Call Me Kat is a new sitcom produced by The Big Bang Theory’s Mayim Bialik and Jim Parsons. It’s a take-off on a British sitcom and centres around a woman who chucked it all to open a cat café. But it’s no Big Bang Theory.
Sitcoms are more often than not, a hotbed of extreme characters you’d never meet in the real world. Sure, we like to say our friend is just like Seinfeld’s Kramer or our co-worker is a Phoebe Buffay clone. But really, these people rarely exist.
That’s why we like to watch them on the occasional sitcom. Unfortunately, Call Me Kat has but one somewhat outlandish character: Kat, who regularly breaks the fourth wall and talks directly to the audience. It’s a little odd, but so did House of Cards’ Frank Underwood and even Saved By the Bell’s Zack Morris. So what exactly has Kat done that is so “out there”?
She quit her successful career teaching math to start her own business. (Big deal.) At 39, she’s single and quite alright with it. (Say it isn’t so!) And in the first episode, she kicked her ex-crush in the face and brought her gay, 65-year-old, 4’11” employee as her “boyfriend” to a wedding. (Haven’t we all?)

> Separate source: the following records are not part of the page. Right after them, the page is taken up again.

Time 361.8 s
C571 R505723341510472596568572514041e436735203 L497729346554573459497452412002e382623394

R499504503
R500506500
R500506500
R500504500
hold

So if Kat is our wild child for the show, audiences will be disappointed. She’s definitely no Amy Farrah Fowler but she is relaxed and totally relatable.
I was more shocked by Swoosie Kurtz as her mother. The scene-stealing icon has always had impeccable comedic timing. She’s just fun to watch. Usually. At 75, her surgically-lifted face isn’t fooling anyone despite her forehead being stretched so tight and wide she looks like a hydrocephalic puppy with an expanding head and shrinking body.

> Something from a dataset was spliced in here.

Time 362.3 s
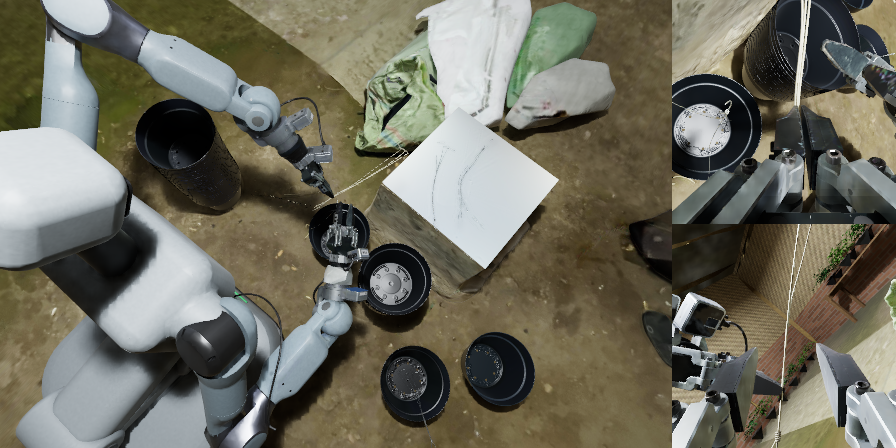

Plus her character is written like a stereotypical society ol’ bitty. That’s not the Swoosie audiences know and love.
Meanwhile, Cheyenne Jackson is pretty to look at as Kat’s former high school crush. And we’ve got two black characters hovering in the background waiting for something to do. But thus far, it’s all about Kat.

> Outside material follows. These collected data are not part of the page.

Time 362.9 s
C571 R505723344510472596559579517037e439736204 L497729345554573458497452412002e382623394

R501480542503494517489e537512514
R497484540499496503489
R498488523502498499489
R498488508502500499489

In the pilot, she discusses how difficult it is to be single at a wedding where you’ve got no one to share private chats, dirty jokes, or the occasional chicken dance. So why should Kat only be allowed to bring a “plus one” if it’s a serious boyfriend? (Yes, that was the bride’s rule.)
Watching, I had to wonder: Are these the little nuggets of life lessons we’ll get each week amid the various felines and song-and-dance routines? And yes, according to previews, there will be regular song-and-dance. So expect more people getting accidentally kicked in the face. (As a former dancer with a chipped tooth, I can tell you that it happens.)
I’m going to give Call Me Kat another chance. It had its moments. And I honestly like Kat for her complete lack of lunacy. But the show needs more from its supporting cast. After all, even The Big Bang Theory would have sputtered out without its ensemble.